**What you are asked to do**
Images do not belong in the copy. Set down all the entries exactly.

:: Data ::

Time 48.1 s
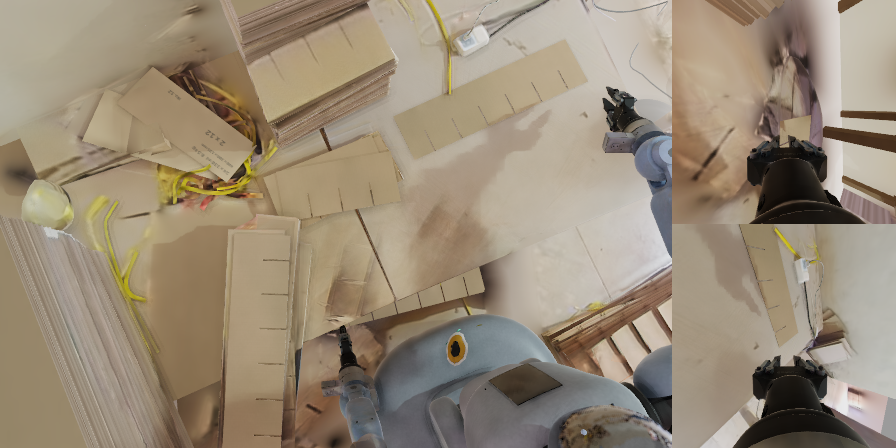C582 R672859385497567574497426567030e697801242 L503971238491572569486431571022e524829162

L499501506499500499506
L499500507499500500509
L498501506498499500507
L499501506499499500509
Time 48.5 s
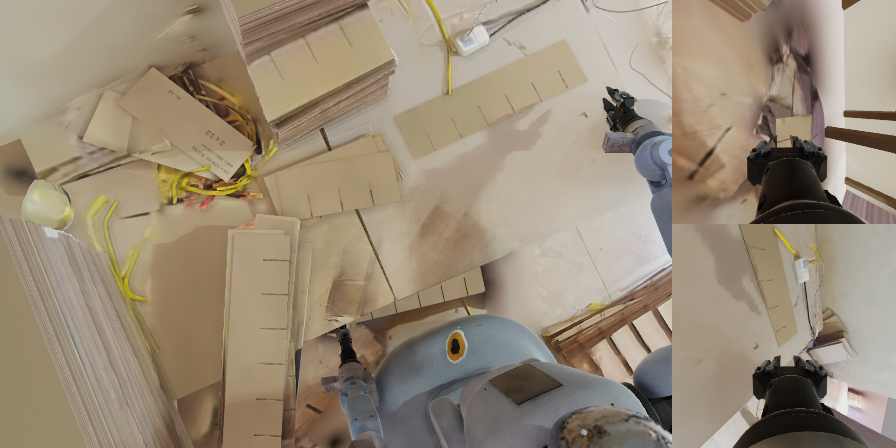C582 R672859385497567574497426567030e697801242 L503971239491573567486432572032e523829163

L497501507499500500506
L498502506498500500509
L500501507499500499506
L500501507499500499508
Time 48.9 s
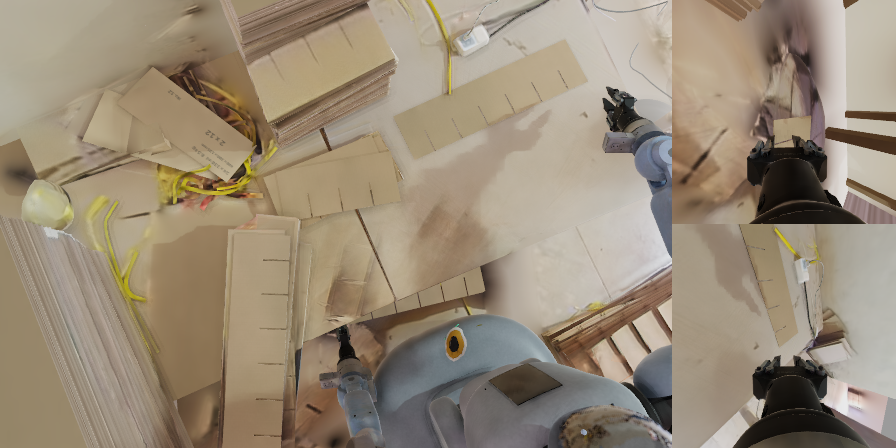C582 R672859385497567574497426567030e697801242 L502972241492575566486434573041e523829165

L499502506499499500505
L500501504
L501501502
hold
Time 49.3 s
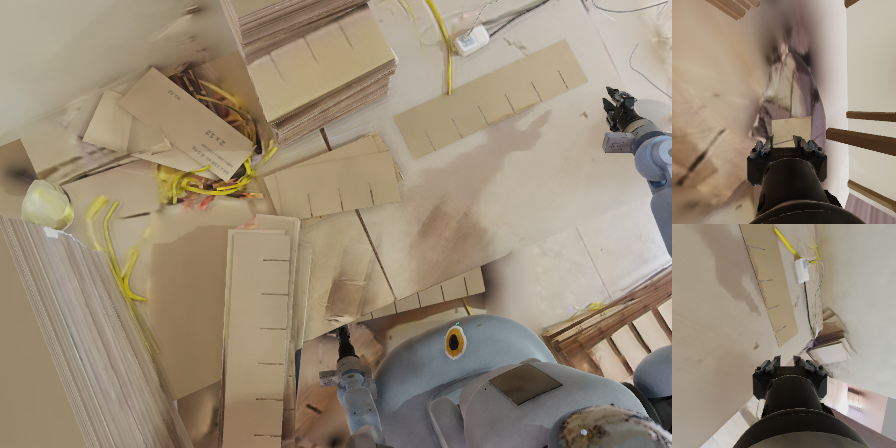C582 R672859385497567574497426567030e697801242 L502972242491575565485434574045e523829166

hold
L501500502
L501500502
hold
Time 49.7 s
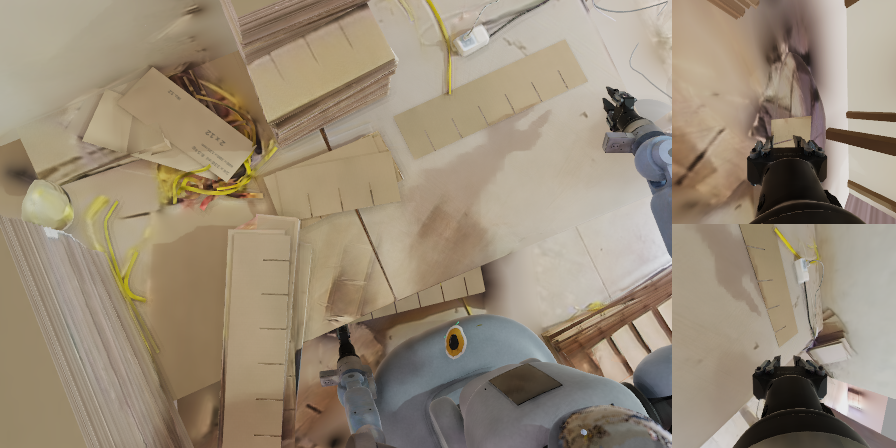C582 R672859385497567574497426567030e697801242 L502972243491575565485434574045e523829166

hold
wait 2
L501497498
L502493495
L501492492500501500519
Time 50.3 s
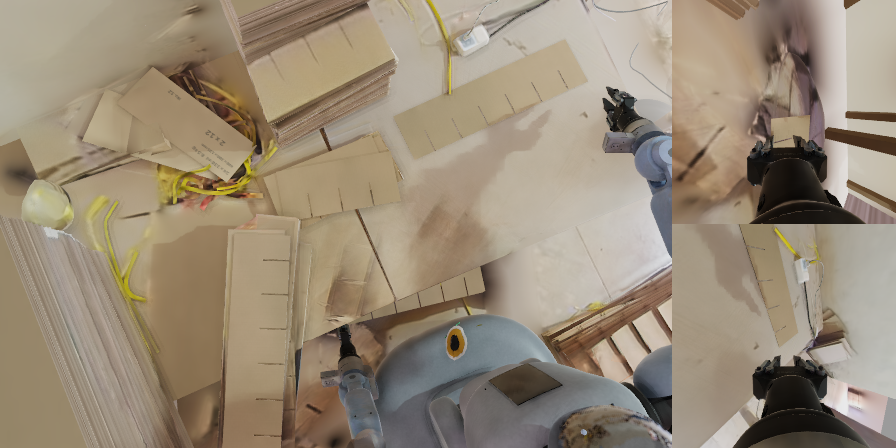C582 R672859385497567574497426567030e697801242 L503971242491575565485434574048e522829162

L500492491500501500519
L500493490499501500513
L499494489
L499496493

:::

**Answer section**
Time 48.1 s
C582 R672859385497567574497426567030e697801242 L503971238491572569486431571022e524829162

L499501506499500499506
L499500507499500500509
L498501506498499500507
L499501506499499500509
Time 48.5 s
C582 R672859385497567574497426567030e697801242 L503971239491573567486432572032e523829163

L497501507499500500506
L498502506498500500509
L500501507499500499506
L500501507499500499508
Time 48.9 s
C582 R672859385497567574497426567030e697801242 L502972241492575566486434573041e523829165

L499502506499499500505
L500501504
L501501502
hold
Time 49.3 s
C582 R672859385497567574497426567030e697801242 L502972242491575565485434574045e523829166

hold
L501500502
L501500502
hold
Time 49.7 s
C582 R672859385497567574497426567030e697801242 L502972243491575565485434574045e523829166

hold
wait 2
L501497498
L502493495
L501492492500501500519
Time 50.3 s
C582 R672859385497567574497426567030e697801242 L503971242491575565485434574048e522829162

L500492491500501500519
L500493490499501500513
L499494489
L499496493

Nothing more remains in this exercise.